As others have said, an RSU is pretty good for adding fine detail without melting what is already there.  I find also [should have said so in my earlier post] that I use less solder with the RSU and so there is less cleaning up to do.

 

PGC's advice above is sound and not just because it is exactly what I did!  There is usually more than one way of reaching the same result.  My soldering tuition was with a 25W Antex and very good it is too but one is never too old to learn and having seen others wield an RSU and obtain excellent results I decided to obtain one for myself.  Having done so, as I said earlier in this thread, I have chosen to see just what it will do for the reason given above.  

 

BTW, Graham, if you use solder paste you can use an RSU for tinning.

 

Chris

[PGC]

Maybe I am not seeing something obvious but given that this is exactly what you would do with a conventional iron I am still nonplussed as to what the advantage is of applying the heat with an RSU rather than the iron, especially since you use the iron anyway to tin the parts

 

As Chrisf says, you can use an RSU with solder paste or solder cream, should you wish, and you then don't need to tin the parts. It's just my personal way of doing things, and I don't need to spend money on solder paste or cream if I don't need to. The main advantage of an RSU is that you don't apply heat until you need to, so other closely soldered components don't come detached, and it's easy to get the small details exactly in position without burning fingers etc.

 

Phil

[JeffP]

It's how the highly detailed far eastern brass models are made.

[raymw]

For my home made rsu (mentioned here http://www.rmweb.co.uk/community/index.php?/topic/93228-soldering-irons-solder-fluxes-techniques/page-2&do=findComment&comment=1689872 ) I use a 'normal' welding rod tool holder. I added a small push button and LED. This avoids finding a clear area of the floor for a foot switch, and the holder can take any size of gouging rod, rough surface or not., I can angle the rod to the handle and it cost about a fiver (something like this http://ts1.mm.bing.net/th?&id=HN.608000295266617399&w=300&h=300&c=0&pid=1.9&rs=0&p=0 ) The other connection goes to a stainless steel base plate with a lip at the back (handy to stop round stuff rolling around). The big advantage with rsu compared to a conventional iron, is that parts don't move when you apply the heat source, and it heats up/cools down quickly, no messing about tinning the bit, and in my version, the power input can be easily and speedily regulated - (from about zero up  more than 1kW   )  I also use it for straightening wire.

[EKR]

My moment of liberation came when I ceased to use to use the metal plate and used the crocodile clip instead.

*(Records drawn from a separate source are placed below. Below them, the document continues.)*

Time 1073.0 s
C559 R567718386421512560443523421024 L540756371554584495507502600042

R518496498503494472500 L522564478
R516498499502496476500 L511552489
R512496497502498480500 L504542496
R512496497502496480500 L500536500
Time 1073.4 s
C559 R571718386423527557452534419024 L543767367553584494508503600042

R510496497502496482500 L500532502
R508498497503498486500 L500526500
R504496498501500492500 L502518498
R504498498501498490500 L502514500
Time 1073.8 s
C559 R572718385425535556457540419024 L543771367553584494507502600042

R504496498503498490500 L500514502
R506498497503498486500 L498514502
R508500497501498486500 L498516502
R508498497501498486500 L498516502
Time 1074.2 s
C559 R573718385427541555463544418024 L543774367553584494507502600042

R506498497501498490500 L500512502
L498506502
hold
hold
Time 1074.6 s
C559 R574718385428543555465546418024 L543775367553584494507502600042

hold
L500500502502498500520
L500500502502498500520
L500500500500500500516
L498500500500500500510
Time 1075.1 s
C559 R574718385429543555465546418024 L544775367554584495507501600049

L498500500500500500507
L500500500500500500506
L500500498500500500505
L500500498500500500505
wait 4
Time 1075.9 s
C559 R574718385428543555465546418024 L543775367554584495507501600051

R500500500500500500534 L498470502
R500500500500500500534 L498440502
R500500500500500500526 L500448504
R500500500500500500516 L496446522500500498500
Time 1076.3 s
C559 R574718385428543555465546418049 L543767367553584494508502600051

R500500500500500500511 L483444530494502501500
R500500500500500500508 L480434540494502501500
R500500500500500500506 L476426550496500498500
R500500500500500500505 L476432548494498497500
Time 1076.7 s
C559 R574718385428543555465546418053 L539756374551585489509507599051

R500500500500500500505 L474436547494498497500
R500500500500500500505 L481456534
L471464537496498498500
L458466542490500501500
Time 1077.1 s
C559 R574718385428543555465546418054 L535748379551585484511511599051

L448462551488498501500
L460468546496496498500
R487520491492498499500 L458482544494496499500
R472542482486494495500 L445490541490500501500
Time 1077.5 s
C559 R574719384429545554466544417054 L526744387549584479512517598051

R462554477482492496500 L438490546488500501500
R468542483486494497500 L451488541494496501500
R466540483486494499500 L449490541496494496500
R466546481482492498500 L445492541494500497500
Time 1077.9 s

Simpler, faster and more flexible.

Transformed the tool for me.

 

The clip will get warm but I've never marked the brass with it.

[Jol Wilkinson]

A crocodile clip has several sharp contact points and does't give as much contact area as other methods and is therefore a point of higher resistance where you don't want it, something best avoided.

 

Much better would be some sort of small clamp with parallel jaws that gives a bigger contact area You could also solder or bolt the return lead (with an eyelet on the end of it) to the model. That works better in 7mm where the model has some weight and is more likely to stay where you want when working on it.